Bioinformatics can also be used to support biomarker discovery by analyzing data downstream of large-scale in vitro cells screening assays (using cell lines or more advanced tumor organoids that have baseline genomic information available) to provide early indications of responder and non-responder cell lines based on genomic patterns. By integrating the results of cell screening assays with bioinformatics, pharmacological responses can be correlated with genomic information (gene expression, mutation status, copy number, pathway/network information) that can provide multiple readouts to enhance biomarker identification. In vitro data can then be used to inform in vivo studies for more robust functional and mechanistic studies on biomarkers with the most potential.
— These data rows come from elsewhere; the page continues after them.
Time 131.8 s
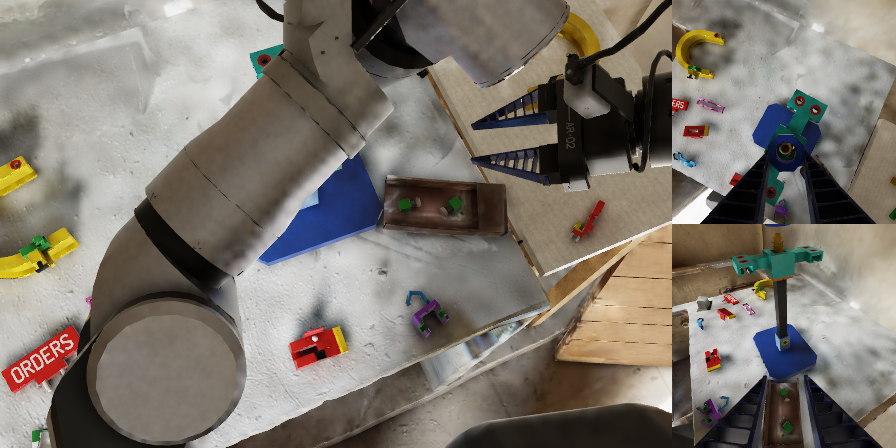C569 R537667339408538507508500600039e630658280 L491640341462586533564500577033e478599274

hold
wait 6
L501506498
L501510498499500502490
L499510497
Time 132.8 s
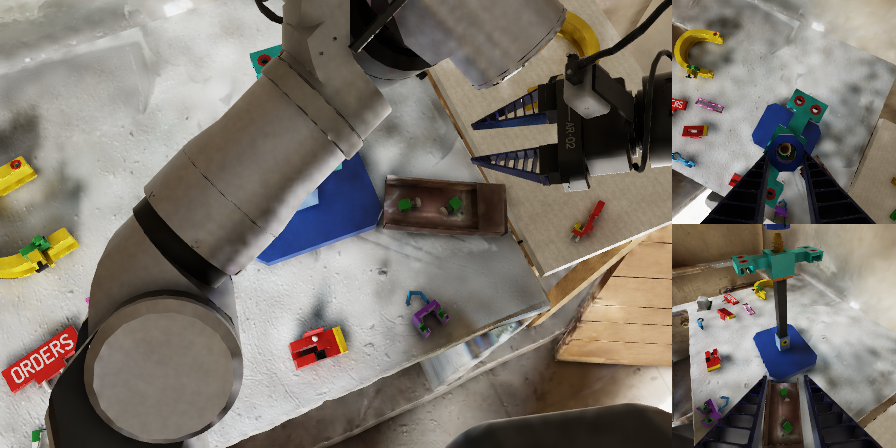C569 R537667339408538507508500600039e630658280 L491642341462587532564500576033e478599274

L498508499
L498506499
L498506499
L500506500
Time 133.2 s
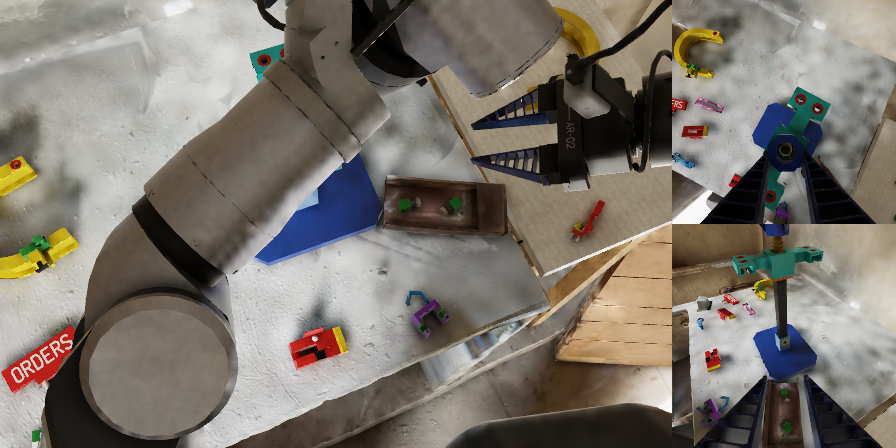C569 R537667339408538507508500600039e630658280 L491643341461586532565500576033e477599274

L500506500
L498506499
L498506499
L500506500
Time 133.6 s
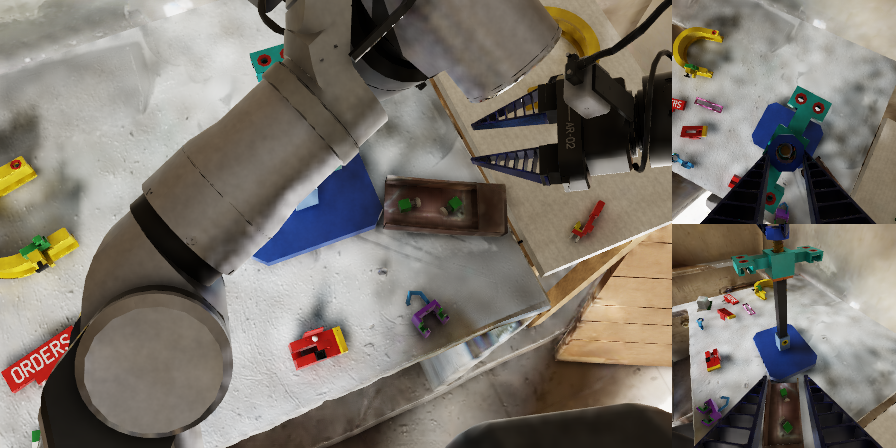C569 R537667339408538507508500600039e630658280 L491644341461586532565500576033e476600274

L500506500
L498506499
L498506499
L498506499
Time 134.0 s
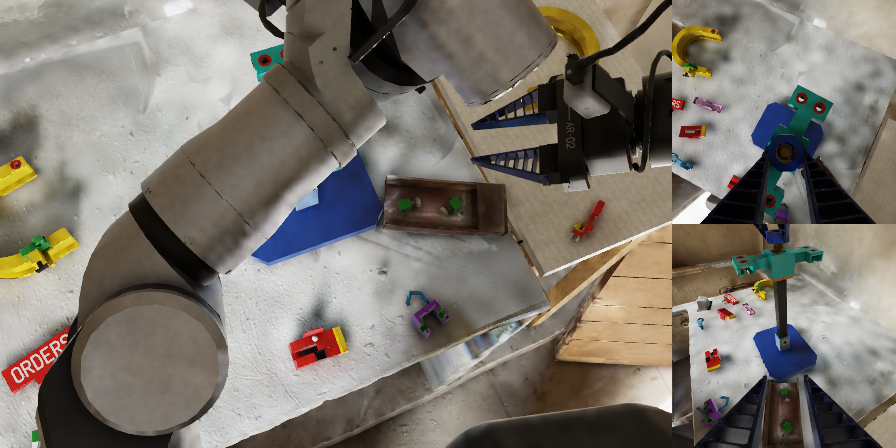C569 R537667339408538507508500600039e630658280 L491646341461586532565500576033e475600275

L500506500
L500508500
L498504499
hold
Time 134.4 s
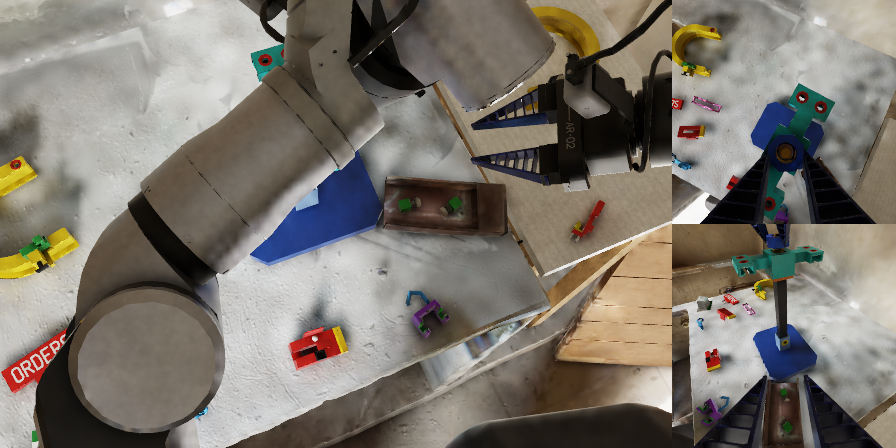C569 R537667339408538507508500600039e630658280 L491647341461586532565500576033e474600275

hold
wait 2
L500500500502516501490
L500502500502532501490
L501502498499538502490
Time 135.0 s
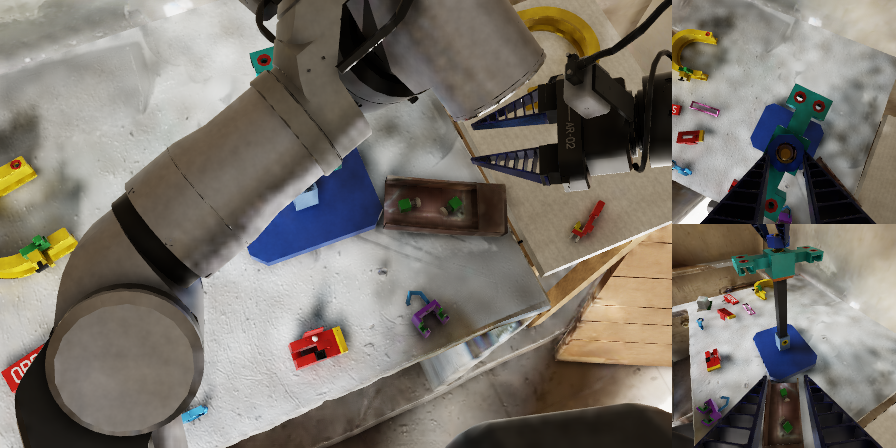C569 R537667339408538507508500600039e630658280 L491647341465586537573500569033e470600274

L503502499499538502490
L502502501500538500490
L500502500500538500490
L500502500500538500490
Indeed, bioinformatic analyses can be used to inform the selection of xenograft models and patient-derived xenograft (PDX) models based on a drug’s target or mutation pattern.
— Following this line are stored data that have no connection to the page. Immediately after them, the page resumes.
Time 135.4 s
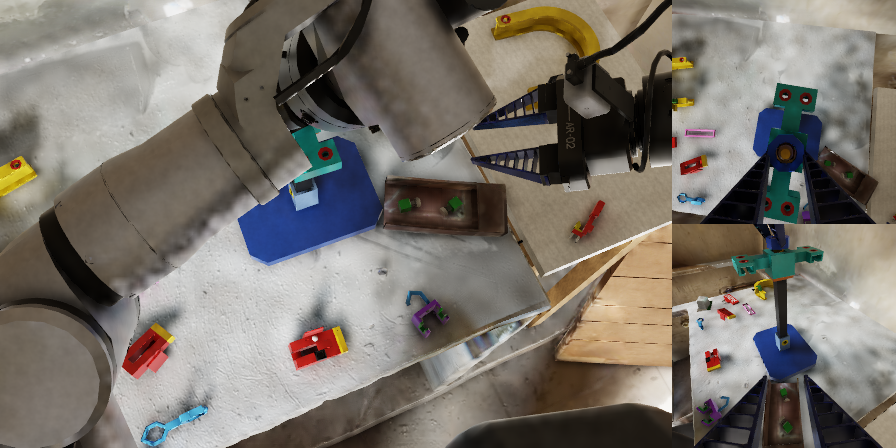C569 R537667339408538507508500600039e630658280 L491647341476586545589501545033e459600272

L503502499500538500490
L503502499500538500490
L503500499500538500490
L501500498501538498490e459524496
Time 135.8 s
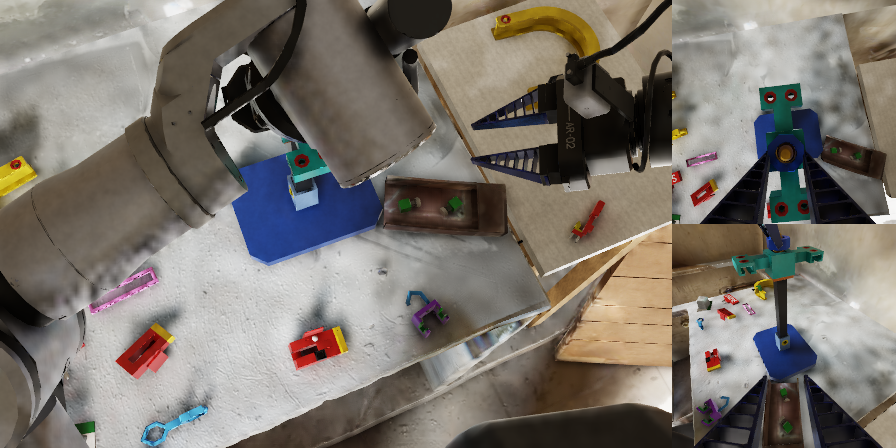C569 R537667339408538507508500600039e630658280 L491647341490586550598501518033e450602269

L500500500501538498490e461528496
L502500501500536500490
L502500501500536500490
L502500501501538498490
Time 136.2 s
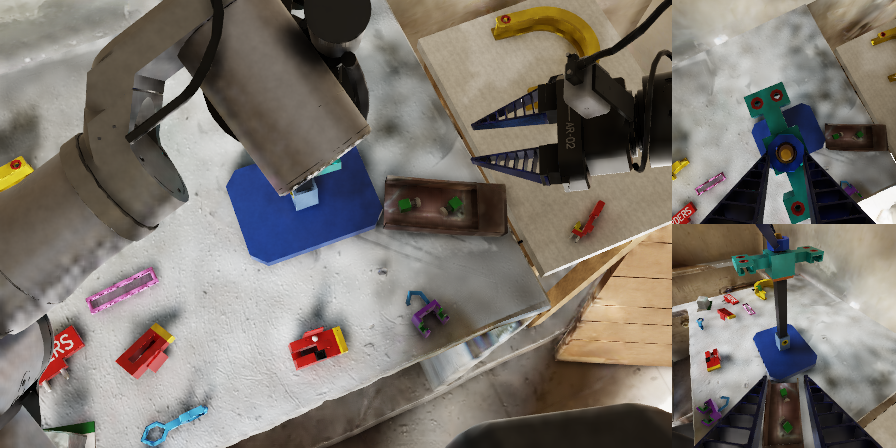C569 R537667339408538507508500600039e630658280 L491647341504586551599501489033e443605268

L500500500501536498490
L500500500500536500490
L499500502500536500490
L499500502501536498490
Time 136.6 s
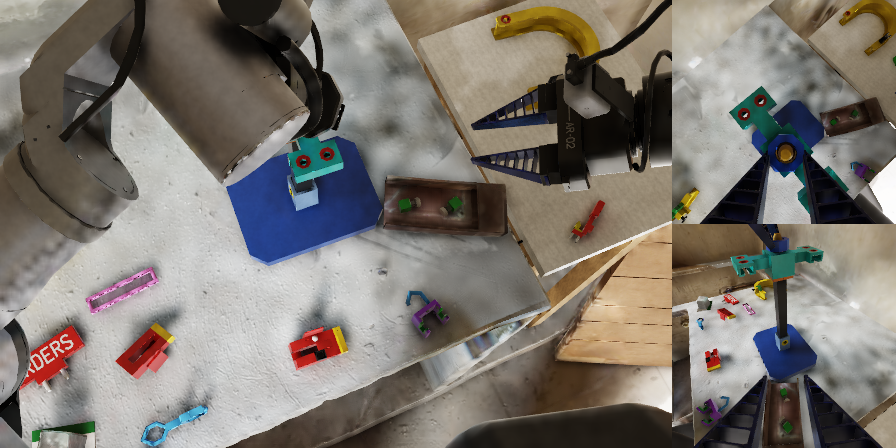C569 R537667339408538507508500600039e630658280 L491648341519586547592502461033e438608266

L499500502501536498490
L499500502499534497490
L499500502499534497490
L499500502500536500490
An Integrated Approach as the Fuel for Mouse Clinical Trials
By funnelling drug candidates through in silico, in vitro, and in vivo models in systematic way, optimal biomarker targets and preclinical models can be selected. For example, mouse immuno-oncology RNA-Seq-derived panel can be used for large scale discovery applications, while flow cytometry and immunohistochemistry applications can be used when a smaller subset of possible biomarkers need to be tested at the cellular level. This approach is particularly relevant given recent the rise of immune checkpoint inhibitors and the importance of various immune cell populations on drug efficacy. The combined use of genomic and proteomic information also provides researchers with the opportunity to establish the MOA of their therapeutic candidate.
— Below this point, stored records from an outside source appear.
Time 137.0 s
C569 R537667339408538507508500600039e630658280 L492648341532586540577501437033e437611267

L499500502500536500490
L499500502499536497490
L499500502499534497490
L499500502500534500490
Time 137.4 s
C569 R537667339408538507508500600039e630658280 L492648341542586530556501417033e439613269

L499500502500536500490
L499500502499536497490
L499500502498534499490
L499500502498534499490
Subsequently, Mouse clinical trials (MCTs), which serve as a surrogate for human clinical trials, can be used since make use of multiple PDX models for evaluating drug response and correlations with genomic features. When combined with advanced statistical frameworks, MCTs are highly capable of identifying biomarkers that improve patient stratification, and in some cases, can rescue agents that failed human trials. For example, linear mixed model analysis identified EGFR as a top gene in predicting Cetuximab response in gastric PDX models. In addition, a panel of clinically relevant colorectal cancer (PDX) models led to the identification of KRAS mutations and GSTT1 expression in mediating response to standard of care FOLFOX treatment.
Which Assays Should I Select?
Choosing the most appropriate assays and models for your preclinical studies can be challenging given the increasing number of available options. Before starting a biomarker study, researchers should consider the following:
- What does the assay measure?
- What are the benefits of the assay over alternatives?
- Is the assay suitable for discovery or screening?
- Is the assay amenable to a high-throughput approach?
- Does the assay complement other assays for the same study?
We highly suggest engaging early with experts that have deep experience in conducting preclinical studies for biomarker discovery and validation since they can help you navigate the best course for your specific research needs and circumvent common pitfalls.
Conclusion
Discovering preclinical biomarkers with clinical utility is highly feasible when a biomarker strategy is established early in development. Further, using a systems biology and integrated platform approach for biomarker discovery and validation, provides the best opportunity for identifying the most promising biomarker candidates early, which can subsequently inform downstream in vivo preclinical model selection.